Skip to main content
This guide explains the difference between latency and delay in the ai-coustics SDK, and how to optimize performance for real-time applications.

Terminology

TermMeaningExample
LatencyTime to execute the model’s forward pass (CPU dependent)“2 ms inference latency”
DelayTime offset of output audio relative to input”30 ms output delay”
These are independent values. A model that has 2 ms latency on your CPU and 30 ms delay means: computation completes in 2 ms, but the output audio is shifted 30 ms relative to input.

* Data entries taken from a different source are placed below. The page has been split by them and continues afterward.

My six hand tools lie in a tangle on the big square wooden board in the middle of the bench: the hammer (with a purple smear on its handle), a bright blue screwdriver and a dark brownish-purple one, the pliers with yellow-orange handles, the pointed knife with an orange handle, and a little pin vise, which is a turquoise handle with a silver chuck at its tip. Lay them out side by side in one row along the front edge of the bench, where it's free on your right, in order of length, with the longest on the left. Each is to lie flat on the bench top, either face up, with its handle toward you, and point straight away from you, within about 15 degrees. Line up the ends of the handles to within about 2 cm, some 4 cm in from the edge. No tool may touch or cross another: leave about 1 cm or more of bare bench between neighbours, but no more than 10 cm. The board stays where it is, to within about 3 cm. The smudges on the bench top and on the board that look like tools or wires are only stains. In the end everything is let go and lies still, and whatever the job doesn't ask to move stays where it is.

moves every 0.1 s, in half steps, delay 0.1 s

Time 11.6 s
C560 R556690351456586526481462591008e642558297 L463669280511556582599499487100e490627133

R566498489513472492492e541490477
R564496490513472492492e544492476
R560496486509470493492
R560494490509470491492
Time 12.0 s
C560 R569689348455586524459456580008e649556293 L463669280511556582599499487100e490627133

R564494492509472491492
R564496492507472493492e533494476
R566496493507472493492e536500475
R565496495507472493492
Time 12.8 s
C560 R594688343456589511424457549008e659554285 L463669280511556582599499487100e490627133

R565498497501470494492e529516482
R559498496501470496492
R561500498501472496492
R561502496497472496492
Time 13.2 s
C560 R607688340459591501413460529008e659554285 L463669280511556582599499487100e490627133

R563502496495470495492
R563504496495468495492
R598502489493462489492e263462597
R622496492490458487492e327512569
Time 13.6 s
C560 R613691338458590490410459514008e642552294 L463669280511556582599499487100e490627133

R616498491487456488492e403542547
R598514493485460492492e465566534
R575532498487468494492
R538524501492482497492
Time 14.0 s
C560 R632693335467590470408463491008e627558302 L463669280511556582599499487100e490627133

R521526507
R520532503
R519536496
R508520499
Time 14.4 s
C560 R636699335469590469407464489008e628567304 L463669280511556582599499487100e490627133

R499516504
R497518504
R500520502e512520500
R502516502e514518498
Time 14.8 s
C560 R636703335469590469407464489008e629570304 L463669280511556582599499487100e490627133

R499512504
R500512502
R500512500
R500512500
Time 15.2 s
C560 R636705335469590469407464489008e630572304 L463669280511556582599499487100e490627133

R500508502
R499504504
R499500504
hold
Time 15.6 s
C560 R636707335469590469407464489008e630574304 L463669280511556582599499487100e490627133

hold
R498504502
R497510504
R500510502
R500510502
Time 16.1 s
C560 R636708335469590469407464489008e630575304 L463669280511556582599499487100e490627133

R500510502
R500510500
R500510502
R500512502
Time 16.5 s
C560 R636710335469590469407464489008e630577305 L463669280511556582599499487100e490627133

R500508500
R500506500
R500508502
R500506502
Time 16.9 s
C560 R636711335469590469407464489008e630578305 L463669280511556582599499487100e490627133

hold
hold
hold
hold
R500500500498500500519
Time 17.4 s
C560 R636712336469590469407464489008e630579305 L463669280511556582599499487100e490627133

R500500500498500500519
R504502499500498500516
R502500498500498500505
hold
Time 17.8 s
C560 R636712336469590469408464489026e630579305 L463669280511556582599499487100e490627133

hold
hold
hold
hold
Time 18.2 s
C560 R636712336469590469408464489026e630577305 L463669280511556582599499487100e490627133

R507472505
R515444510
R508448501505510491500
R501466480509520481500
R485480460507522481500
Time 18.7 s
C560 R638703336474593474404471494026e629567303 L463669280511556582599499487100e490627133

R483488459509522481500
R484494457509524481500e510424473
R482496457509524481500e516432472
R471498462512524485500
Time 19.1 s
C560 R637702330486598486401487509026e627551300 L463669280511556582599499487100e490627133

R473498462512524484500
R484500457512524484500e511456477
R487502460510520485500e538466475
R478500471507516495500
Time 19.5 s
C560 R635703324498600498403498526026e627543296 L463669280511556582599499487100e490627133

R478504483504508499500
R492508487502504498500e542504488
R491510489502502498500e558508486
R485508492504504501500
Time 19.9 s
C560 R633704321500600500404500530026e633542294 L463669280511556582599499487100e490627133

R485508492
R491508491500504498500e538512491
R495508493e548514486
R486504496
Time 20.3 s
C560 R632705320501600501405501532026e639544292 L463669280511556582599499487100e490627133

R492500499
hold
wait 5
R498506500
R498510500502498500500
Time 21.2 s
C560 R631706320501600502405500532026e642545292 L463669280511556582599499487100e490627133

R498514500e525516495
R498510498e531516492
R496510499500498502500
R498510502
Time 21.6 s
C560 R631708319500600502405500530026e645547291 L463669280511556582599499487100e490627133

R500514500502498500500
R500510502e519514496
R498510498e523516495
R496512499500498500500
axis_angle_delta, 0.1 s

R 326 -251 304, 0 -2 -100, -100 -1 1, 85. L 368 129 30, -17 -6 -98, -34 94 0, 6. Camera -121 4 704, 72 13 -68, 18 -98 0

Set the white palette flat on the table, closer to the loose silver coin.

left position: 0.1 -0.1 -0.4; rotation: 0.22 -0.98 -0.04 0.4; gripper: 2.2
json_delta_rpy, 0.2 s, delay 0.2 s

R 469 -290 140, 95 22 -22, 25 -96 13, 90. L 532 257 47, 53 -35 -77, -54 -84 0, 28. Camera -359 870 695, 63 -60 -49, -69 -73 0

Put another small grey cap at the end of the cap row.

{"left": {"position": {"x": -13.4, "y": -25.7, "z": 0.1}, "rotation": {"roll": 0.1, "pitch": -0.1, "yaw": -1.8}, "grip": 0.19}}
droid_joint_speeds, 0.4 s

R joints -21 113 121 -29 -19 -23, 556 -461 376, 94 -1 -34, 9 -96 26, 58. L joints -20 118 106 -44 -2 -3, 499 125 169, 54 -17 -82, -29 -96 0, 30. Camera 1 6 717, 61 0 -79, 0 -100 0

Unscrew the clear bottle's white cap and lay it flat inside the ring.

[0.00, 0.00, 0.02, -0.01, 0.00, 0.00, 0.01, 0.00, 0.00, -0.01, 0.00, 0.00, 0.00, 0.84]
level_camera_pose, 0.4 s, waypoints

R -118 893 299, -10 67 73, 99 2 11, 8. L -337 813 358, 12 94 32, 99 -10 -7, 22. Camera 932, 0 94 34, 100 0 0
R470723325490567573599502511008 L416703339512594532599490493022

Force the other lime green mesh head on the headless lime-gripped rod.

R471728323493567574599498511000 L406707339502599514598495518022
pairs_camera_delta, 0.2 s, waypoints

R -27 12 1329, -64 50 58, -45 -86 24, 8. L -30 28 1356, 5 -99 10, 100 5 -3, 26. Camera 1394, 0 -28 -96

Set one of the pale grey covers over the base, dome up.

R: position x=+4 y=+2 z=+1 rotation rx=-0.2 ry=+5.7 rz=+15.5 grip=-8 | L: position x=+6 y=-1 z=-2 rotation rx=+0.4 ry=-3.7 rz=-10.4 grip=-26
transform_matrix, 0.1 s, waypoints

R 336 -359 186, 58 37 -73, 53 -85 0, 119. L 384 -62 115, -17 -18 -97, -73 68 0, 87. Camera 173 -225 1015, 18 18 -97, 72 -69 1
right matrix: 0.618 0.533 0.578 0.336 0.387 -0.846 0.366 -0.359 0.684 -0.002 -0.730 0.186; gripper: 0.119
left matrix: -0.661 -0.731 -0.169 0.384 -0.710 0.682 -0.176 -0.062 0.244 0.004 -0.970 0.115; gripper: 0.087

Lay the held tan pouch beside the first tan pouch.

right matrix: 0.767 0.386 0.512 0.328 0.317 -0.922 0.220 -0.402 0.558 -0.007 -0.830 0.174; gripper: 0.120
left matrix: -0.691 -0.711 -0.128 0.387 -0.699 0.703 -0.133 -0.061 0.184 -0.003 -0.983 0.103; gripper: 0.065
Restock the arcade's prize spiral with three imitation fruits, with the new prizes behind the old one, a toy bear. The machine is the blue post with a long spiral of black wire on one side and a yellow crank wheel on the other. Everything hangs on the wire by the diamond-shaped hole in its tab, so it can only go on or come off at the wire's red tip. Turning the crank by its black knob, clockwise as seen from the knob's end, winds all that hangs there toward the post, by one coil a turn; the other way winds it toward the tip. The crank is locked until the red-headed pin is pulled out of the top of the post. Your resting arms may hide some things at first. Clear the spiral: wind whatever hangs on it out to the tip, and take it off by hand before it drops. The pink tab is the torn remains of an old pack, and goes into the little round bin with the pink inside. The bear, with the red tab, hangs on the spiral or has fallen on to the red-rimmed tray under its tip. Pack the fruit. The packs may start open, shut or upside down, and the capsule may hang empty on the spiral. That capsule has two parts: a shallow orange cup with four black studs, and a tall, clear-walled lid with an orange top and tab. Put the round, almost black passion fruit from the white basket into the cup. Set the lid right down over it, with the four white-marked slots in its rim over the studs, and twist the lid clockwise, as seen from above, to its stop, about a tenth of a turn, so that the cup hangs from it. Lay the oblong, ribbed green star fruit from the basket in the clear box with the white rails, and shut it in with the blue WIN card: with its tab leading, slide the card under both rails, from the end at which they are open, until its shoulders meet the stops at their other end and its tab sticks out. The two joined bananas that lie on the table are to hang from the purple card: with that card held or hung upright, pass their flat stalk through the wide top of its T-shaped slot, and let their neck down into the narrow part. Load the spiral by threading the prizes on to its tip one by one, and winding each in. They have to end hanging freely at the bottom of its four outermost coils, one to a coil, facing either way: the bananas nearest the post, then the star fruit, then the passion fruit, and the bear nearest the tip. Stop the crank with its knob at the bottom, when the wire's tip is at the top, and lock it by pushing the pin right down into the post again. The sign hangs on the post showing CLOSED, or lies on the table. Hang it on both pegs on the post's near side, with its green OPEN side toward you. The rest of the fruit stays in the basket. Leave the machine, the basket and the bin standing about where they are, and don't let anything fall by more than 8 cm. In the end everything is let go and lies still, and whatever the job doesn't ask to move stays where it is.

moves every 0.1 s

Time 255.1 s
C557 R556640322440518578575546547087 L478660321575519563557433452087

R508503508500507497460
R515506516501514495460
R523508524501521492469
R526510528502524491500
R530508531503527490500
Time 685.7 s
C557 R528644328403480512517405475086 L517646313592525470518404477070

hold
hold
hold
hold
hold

Understanding output_delay

The output_delay value (retrieved via aic_processor_get_output_delay) represents the total audio delay in frames. Convert to milliseconds:
delay_ms = (delay_frames / configured_sample_rate) * 1000

Components of Output Delay

ComponentWhen it appliesAvoidable?
Algorithmic delayAlwaysNo — inherent to model architecture
Adapter delayWhen not using optimal_num_framesYes — use optimal frame size
Buffering delayWhen allow_variable_frames = trueYes — use fixed frame size
Sample rate has no effect on the output delay in ms. Neither the model’s native sample rate nor the processor’s configured sample rate changes the delay.

Algorithmic Delay

Our models typically have 10 ms or 30 ms algorithmic delay. See the model documentation for exact values per model. This delay is based on the model architecture and thus is the minimum output delay of the processor when configured with ProcessorConfig::optimal.

Model Processing Window

Models operate on fixed-size audio chunks called the processing window. Our models typically use 10 ms windows. See the model documentation for exact values per model. The size of the window can be determined with the Model::get_optimal_num_frames function, which is dependent on the sample_rate that you operate on.
window_frames = model.get_optimal_num_frames(sample_rate)
window_ms = (window_frames / sample_rate) * 1000

Adapter Delay

The adapter is responsible for adapting between the incoming audio buffers and the model processing window. If they are configured to be the same, there is no adapter delay introduced. Otherwise the delay depends on the relation between the two frame sizes.

Buffering Delay

If the adapter is configured with allow_variable_frames = true, each process call can use a different number of frames, as long as it is at most the configured num_frames. This is necessary because some audio hosts (e.g. Audacity) only report the maximum number of frames they will call the process with. If variable frames are activated, a buffering delay of the length of the model’s processing window will be introduced.

Real-Time Guarantees

For the real-time processing to work, the inference latency (execution time) of the model has to be lower than the duration of the incoming audio buffers (your configured num_frames). This depends on your CPU and system load.
inference latency < audio buffer length
If you call the process function with 10 ms buffers, the function must complete in under 10 ms.

CPU Usage

CPU usage depends only on model complexity. More complex models (e.g., Sparrow L) require more CPU than simpler ones (e.g., Sparrow XS).
Sample rate has no effect on CPU usage. Neither the model’s native sample rate nor the processor’s configured sample rate changes performance.

Parallel Processing

For multiple audio streams (e.g., multiple speakers), create one processor per stream.
ProcessorThreadingParallel Streams
ProcessorSame thread❌ Blocks — cannot run concurrently
AsyncProcessorSeparate thread✅ Runs in parallel
# Multiple speakers — use AsyncProcessor
processor_speaker1 = AsyncProcessor(model)
processor_speaker2 = AsyncProcessor(model)
# These process concurrently on different threads
With the synchronous Processor, each call blocks the main thread. You cannot process multiple streams simultaneously.
The AsyncProcessor is currently only available in the Python SDK. For other languages, you’ll need to manage threading manually.